Par-Four-Fineweb-Edu-Fortified-Finance
收藏魔搭社区2025-12-05 更新2025-09-06 收录
下载链接:
https://modelscope.cn/datasets/Josephgflowers/Par-Four-Fineweb-Edu-Fortified-Finance
下载链接
链接失效反馈官方服务:
资源简介:
Subset of https://huggingface.co/datasets/Josephgflowers/Par-Four-Fineweb-Edu-Fortified
Used keyword filtering and scoring to extract data with a finance focus.
Creation script:
https://huggingface.co/datasets/Josephgflowers/Par-Four-Fineweb-Edu-Fortified-Finance/resolve/main/find-fin-fine.py

## Dataset Description
### Summary
This dataset is a finance-focused filtered subset of the Fineweb-Edu-Fortified dataset. It is designed to extract and prioritize high-quality educational content relevant to finance, economics, and related topics. Using advanced keyword-based scoring, the dataset emphasizes finance-specific entries while reducing the overall dataset size for more targeted training.
The dataset includes three key fields:
- **score**: Represents the quality and relevance of the text content.
- **text**: The main content of the webpage, filtered for finance-related keywords.
- **url**: The source URL from which the text was extracted.
### Source and Reference
The original dataset, Fineweb-Edu-Fortified, was created from 95 Common Crawl datasets, covering web content from 2013 to 2024. This filtered version maintains its core educational purpose while refining the focus to finance-related materials.
The original dataset card is available [here](https://huggingface.co/datasets/airtrain-ai/fineweb-edu-fortified).

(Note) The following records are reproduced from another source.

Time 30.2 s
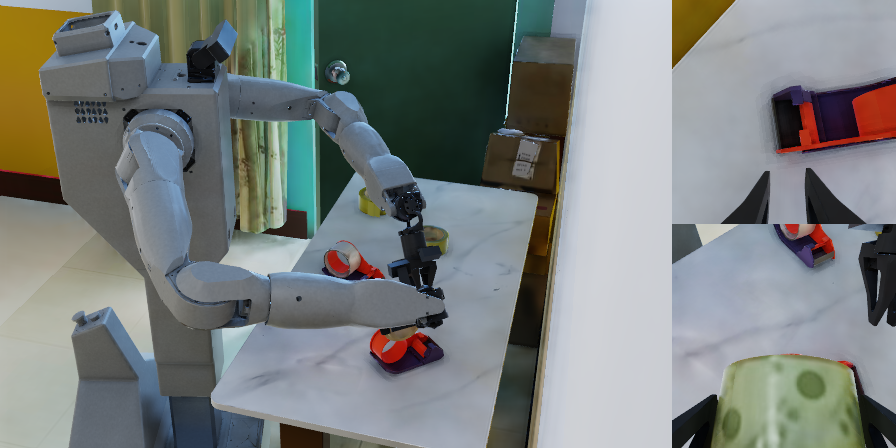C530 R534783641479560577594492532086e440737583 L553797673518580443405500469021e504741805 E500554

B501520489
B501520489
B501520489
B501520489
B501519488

## Supported Tasks and Use Cases
1. **Financial Model Fine-Tuning**
- Train smaller language models for finance-specific applications such as market analysis, economic research, and financial QA.
2. **Synthetic Dataset Creation**
- Generate question-answer pairs and financial problem-solving datasets using extracted content.
3. **Topic-Based Training**
- Focus on specialized finance-related training by grouping the dataset by subject.
4. **Model Healing**
- Fine-tune pruned models to restore or enhance knowledge in financial and economic domains.
## Dataset Structure
### Data Fields
- **score** (int): Quality score representing relevance to finance and economics.
- **text** (string): The main content of the webpage.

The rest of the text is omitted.